U.S. National Security Adviser H.R. McMaster said Trump's decision on the deal would be part of a broader restructuring of U.S. policy toward Iran, which he said had focused entirely on negotiating and defending the nuclear agreement at the expense of other matters, including Iranian support for Lebanon's Hezbollah movement and for Syrian President Bashar Assad.
"When the announcement is made, it will fit in to a fundamentally sound and broad strategy aimed at addressing Iran's destabilizing behavior and prioritizing protecting American vital interests," he said.
"Our approach to Iran has to change fundamentally," McMaster said on CBS. "We have largely in recent years vacated very important competitive space with Iran in this sophisticated campaign of subversion where they're really creating almost a Hezbollah model across the greater Middle East."
U.S. Secretary of State Rex Tillerson on Wednesday had the highest-level encounter between the U.S. and Iran of Trump's presidency, meeting and shaking hands with Iranian Foreign Minister Mohammad Javad Zarif.

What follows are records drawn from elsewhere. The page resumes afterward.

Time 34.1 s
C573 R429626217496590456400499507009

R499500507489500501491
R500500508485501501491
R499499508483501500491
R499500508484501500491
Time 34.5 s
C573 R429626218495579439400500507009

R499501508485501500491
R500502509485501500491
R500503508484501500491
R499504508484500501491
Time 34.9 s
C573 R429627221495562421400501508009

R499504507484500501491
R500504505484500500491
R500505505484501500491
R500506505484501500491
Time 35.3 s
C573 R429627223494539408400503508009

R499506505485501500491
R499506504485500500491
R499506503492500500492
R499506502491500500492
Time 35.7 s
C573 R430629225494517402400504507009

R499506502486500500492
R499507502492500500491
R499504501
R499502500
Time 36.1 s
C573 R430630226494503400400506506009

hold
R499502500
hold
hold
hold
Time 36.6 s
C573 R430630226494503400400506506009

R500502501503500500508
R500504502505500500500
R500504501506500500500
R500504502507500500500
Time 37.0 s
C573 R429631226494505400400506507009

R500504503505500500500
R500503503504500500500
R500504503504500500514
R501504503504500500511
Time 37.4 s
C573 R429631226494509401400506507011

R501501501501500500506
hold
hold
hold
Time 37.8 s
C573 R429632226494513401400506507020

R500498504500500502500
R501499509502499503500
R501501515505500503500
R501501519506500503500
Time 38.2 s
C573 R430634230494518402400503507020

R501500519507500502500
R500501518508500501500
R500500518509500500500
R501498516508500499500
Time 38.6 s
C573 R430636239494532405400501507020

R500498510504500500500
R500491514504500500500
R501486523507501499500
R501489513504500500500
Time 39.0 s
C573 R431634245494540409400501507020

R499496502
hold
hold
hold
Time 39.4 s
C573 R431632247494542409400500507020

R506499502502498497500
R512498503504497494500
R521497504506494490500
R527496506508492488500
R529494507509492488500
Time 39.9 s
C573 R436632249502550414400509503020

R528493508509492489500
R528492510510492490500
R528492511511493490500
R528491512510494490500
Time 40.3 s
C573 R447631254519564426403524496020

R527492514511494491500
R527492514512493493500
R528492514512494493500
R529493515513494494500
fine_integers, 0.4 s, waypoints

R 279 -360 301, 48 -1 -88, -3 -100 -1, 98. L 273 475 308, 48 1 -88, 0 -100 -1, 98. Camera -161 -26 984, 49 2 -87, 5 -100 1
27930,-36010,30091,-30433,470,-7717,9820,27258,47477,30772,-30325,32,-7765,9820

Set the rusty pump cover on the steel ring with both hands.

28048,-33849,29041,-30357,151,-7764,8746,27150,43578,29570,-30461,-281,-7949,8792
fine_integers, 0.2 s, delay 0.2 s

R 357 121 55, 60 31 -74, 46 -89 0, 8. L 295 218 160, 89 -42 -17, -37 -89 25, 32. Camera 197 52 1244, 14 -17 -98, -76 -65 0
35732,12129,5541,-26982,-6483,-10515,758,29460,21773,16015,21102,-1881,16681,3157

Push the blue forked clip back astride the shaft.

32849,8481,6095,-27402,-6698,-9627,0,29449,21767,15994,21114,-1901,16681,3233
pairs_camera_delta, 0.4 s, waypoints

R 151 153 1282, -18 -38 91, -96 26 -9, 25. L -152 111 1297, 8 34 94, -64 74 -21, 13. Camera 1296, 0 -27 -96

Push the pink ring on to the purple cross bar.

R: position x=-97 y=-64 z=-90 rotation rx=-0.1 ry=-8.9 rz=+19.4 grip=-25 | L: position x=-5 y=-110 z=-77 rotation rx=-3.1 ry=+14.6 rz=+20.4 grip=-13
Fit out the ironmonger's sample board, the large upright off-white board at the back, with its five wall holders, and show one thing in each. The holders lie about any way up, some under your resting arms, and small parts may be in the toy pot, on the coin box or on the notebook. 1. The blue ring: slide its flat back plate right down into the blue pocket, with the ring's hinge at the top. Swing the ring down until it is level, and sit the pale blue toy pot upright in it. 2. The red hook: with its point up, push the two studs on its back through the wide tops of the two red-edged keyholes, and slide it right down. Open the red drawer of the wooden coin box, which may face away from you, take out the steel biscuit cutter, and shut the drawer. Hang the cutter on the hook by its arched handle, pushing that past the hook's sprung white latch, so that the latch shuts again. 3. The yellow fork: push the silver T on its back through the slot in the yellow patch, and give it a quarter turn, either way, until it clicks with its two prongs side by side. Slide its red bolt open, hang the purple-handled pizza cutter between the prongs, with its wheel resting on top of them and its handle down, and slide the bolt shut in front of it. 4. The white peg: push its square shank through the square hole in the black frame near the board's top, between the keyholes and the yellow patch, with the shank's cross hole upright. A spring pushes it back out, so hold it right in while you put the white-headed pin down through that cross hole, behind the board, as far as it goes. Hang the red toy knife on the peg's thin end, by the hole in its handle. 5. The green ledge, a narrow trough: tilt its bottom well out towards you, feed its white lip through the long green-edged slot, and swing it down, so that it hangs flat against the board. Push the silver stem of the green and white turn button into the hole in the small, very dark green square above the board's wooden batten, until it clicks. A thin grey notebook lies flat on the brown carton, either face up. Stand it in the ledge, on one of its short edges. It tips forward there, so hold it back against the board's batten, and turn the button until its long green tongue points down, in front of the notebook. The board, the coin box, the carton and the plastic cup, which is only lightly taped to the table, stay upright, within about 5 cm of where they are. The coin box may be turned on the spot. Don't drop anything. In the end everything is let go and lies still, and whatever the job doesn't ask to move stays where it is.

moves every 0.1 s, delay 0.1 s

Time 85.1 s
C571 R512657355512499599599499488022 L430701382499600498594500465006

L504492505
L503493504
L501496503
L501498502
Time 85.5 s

The host of that meeting of parties to the agreement, EU foreign policy chief Federica Mogherini, said all sides agreed that the deal is working.
Tillerson said that while Iran might be meeting its obligations to the letter of the deal, it is violating its spirit.
"It's pretty difficult to say that the expectations of the parties who negotiated this agreement have been met," he said, citing Iranian behavior in the Middle East and elsewhere.
Trump is obliged to certify to Congress by Oct. 15 if Iran is complying with the deal, and officials have said he may use that occasion to either declare Iran in violation or determine that the agreement is no longer in the U.S. national security interest.
Tillerson hinted at the latter, saying Trump is "very, very carefully considering the decision of whether we find the (nuclear deal) to continue to serve the security interests of the American people or not."
In his General Assembly speech, German Foreign Minister Gabriel indirectly undercut Trump's philosophy of "America first" by devoting much of his time to the value of international cooperation and multilateralism.
"National egoism is worthless as a regulatory principle for our world," he said. "This world view describes the world as an arena, a kind of battleground, in which everyone is fighting against everyone else and in which everyone has to assert their own interests. ... In this world view, the law of the strongest prevails, not the strength of the law."
He added: "We need more international cooperation and less national egoism, not the other way around."